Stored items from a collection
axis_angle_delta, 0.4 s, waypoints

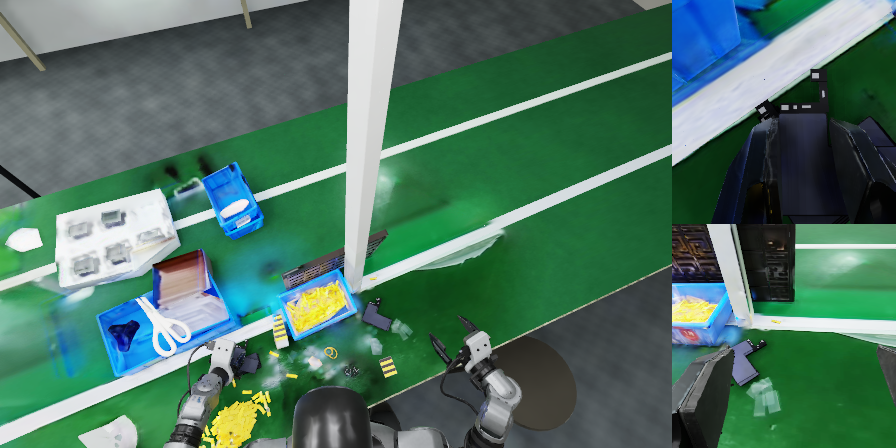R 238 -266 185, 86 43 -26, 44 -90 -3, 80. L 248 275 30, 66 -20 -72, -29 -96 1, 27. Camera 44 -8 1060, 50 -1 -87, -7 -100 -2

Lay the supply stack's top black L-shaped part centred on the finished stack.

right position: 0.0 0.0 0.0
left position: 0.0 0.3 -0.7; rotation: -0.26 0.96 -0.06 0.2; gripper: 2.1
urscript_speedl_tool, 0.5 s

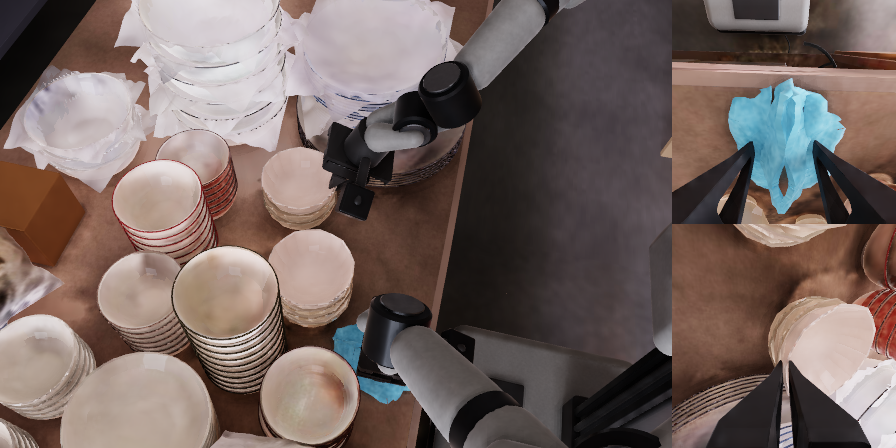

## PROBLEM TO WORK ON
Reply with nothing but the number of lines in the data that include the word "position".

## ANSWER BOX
2